構造材が派手に軋み、断続的になんともよろしくない破砕音が響く。ジェラルドの口から、らしくないスラングの悲鳴が上がった。


ガルガンチュアの総重量と構造強度のバランスは、両翼に配された浮揚力場だけで全体を支えるようにはなっていなかった。

あるいは川畑が元いた地球世界のように翼形状に対する空気の流れで揚力が発生する物理法則なら、もう少し負荷は分散していたかもしれない。しかし残念なことにこの世界での浮揚力の原理は、川畑に馴染みがある法則から外れていた。
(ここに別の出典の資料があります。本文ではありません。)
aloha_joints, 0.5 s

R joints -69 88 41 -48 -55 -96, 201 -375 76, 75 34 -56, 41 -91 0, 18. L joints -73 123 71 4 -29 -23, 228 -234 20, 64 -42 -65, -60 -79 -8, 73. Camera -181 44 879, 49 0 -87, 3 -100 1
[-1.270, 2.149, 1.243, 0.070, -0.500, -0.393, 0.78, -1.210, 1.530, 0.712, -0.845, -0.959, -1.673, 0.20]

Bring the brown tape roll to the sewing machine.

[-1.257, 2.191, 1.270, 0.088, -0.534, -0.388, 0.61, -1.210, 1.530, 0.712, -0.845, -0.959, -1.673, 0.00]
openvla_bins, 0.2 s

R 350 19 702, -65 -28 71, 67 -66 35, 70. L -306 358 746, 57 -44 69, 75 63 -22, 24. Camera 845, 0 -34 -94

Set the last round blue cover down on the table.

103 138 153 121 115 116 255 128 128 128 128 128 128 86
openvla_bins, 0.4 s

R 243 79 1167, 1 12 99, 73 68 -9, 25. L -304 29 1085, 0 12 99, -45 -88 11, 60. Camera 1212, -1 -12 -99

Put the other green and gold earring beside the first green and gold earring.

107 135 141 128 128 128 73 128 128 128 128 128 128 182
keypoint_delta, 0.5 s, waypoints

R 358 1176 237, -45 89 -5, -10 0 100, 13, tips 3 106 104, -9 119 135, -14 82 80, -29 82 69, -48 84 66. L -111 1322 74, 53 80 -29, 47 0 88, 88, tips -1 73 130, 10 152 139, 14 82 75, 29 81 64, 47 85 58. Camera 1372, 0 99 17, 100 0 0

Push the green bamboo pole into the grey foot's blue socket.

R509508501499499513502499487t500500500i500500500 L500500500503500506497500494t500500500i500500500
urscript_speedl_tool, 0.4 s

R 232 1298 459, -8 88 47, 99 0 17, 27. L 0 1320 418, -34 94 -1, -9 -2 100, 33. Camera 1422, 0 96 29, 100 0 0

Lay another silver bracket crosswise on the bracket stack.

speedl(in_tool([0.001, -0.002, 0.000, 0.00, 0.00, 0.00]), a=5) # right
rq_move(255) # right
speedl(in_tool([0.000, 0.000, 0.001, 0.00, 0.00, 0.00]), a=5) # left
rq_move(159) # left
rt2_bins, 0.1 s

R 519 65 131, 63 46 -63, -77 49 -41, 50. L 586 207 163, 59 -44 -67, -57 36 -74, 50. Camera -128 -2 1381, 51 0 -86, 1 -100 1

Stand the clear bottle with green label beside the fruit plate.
「(読み間違えたっぽいかな……力のかかり方がいまいちわからない)」

左翼側で何かが壊れる酷い音がした。小さいながら爆発音もした気がする。振動しながら機体が傾く。外の様子を伺うと観測窓越しに黒煙が見えた。明らかにだめな曲率で翼がたわんでいる。このままではじきに空中分解するだろう。


「翼の上に出られるハッチは?」

「点検用のがあったと思うけど……あれかしら?」

カタリーナが指した操縦室後部の天井を見て、川畑は頷いた。

「よし。お嬢様はこちらに」

カタリーナをジェラルドに渡し、川畑はするりと後部に移動して、点検用ハッチに手をかけた。

「開けます。風が乱れるから気をつけて」

こんな高度を飛行中に開けられることを想定していないハッチは、無理やり開けられるなり上蓋が吹っ飛んだ。激しく風が舞って、操縦室内の小物が機外に吸い出される。

「こちらへ」

「軽く言うな!」

ジェラルドは文句を言ったが、それでも紳士的に「失礼」と一声かけてからカタリーナを支えて川畑の方に移動した。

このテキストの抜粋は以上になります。